大都三五成群,有的選擇使用靈力飛行,有的選擇乘坐馬車,有的則是跟著大型商隊,不管如何趕路,目的大都一致,前往陽通城的方向。
這些人群中,也不乏有一些實力高強的武者。他們在看到坐在馬車邊上的秦流兒時,都被秦流兒的氣質所吸引,時不時朝著秦流兒這邊看一眼。
“幾位也是奔著戰神秦戰寶庫所去的?”
走著走著,便有人上前問道。
一提起戰神秦戰寶庫這個字眼,周圍行人便是齊齊看向了這邊,一個個臉色都變換著。
很顯然,戰神秦戰寶庫這個字眼,作為曾經的秘密所在,在此時已經算不上什麽秘密了。
秦流兒也很詫異,武盟竟是不惜將此事公布於天下。
他們究竟為何要將此事擴散出去,秦流兒並不清楚其目的,隻知道,此番前去遠遠比想象中的要複雜的多。

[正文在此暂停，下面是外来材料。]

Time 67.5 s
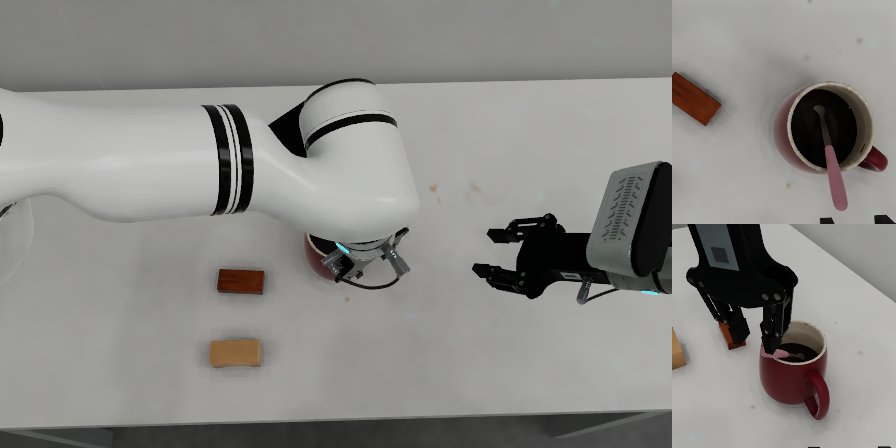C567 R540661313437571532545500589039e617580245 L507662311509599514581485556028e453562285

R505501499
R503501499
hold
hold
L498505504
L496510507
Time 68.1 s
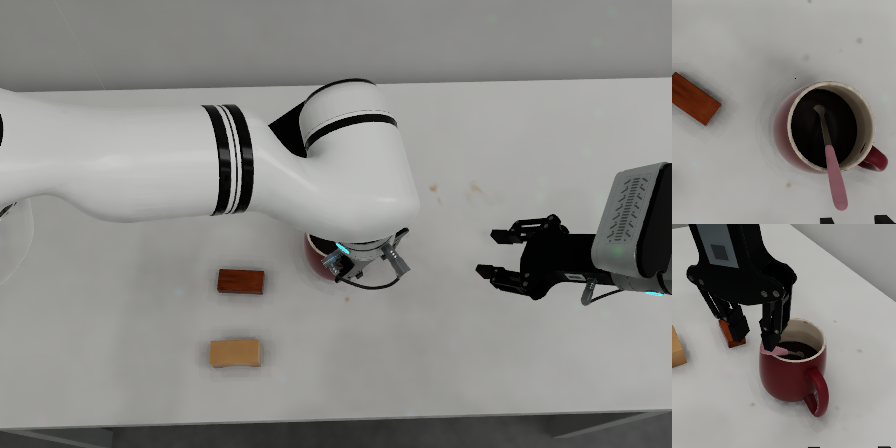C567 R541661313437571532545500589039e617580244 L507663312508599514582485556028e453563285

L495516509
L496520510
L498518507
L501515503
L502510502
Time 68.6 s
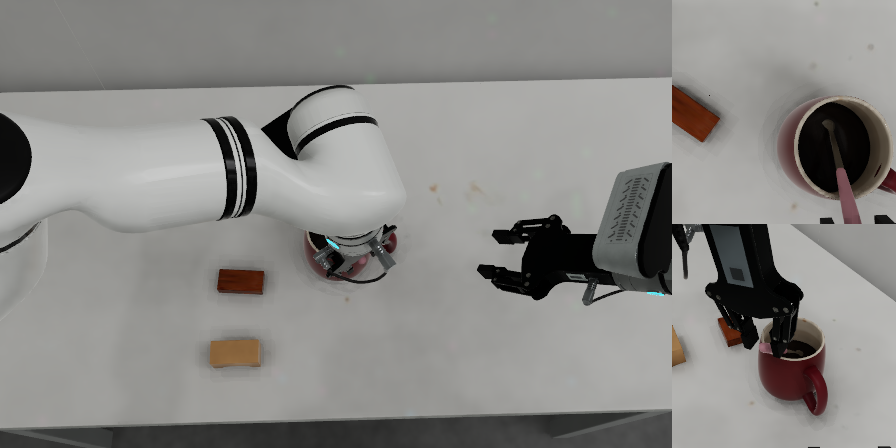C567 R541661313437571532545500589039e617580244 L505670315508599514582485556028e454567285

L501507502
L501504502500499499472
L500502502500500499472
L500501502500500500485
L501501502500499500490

墨月並未直接搭話,隻是寒眸掃了一眼眼前開口詢問之人。
隻一眼,開口之人便是被墨月的冰冷氣勢給震懾住了。
盯著墨月仔細看了看,再看了一眼一邊閉目沉思的秦流兒,以及跟在馬車旁邊的紅發張壞,忽然間明白了什麽。
“你……你是冷月神將?”
這人認出了墨月的身份,
“他是爆炎神將。”
說話之人深深的看了一眼秦流兒,有些難以置信。
這位莫不就是傳說中的黑鱗軍統帥的黑龍王,秦流兒!
此人這番話聲音並不小,一下子傳了開來。
一時間,周圍趕路的眾人議論開來,有關於秦流兒的傳聞,在此時眾人的口中,一個不留的傳了出來。
當然,也是通過這些的口述,才讓秦流兒知曉了很多他自己都不知道的傳聞。
“將軍。”
墨月扭頭,就見秦流兒睜開了眼睛。
那一雙深邃的黑眸之中,甚至有些無奈。
墨月看著秦流兒這般,也忍俊不禁。不過眼前這位可是他的將軍,他很快就收斂了情緒。瞥向了不遠處議論紛紛的人群,這一眼,空氣好似都被凍結一般,議論紛紛的人群聲音終於小了起來。
馬車內的左丘妙聞言,美眸微微彎了彎,好似在笑,周身卻依舊隻有冷漠之息。
“加快速度。”
秦流兒吩咐了一句。
烏金馬車很快抵達了前去陽通城必經的一個城池,金狼城。
金狼城中坐落著涼州學院的一座分院。
涼州學院本身乃武盟的勢力,秦流兒也不打算在此地多做逗留,隻想盡快離開。
奈何進入金狼城的行人過多,金狼城為了城中百姓以及各位學子的安危,對城門加強了看管。這幾日,凡是入城之人,不論是誰,都要例行檢查。
秦流兒和眾多入城之人一樣,也跟在隊伍後麵。
但是不知什麽時候開始,緩慢前行的隊伍忽然間滯留了,而且還有著陣陣嚷嚷聲響起。
“我可是金狼城涼州學院分院院長之子,我帶個人入城不行麽?”
聽聲音,應該是二十出頭的年輕人,正如其身份一樣,語氣頗為跋扈。也因為他一個人,導致整個隊伍都無法進行檢查。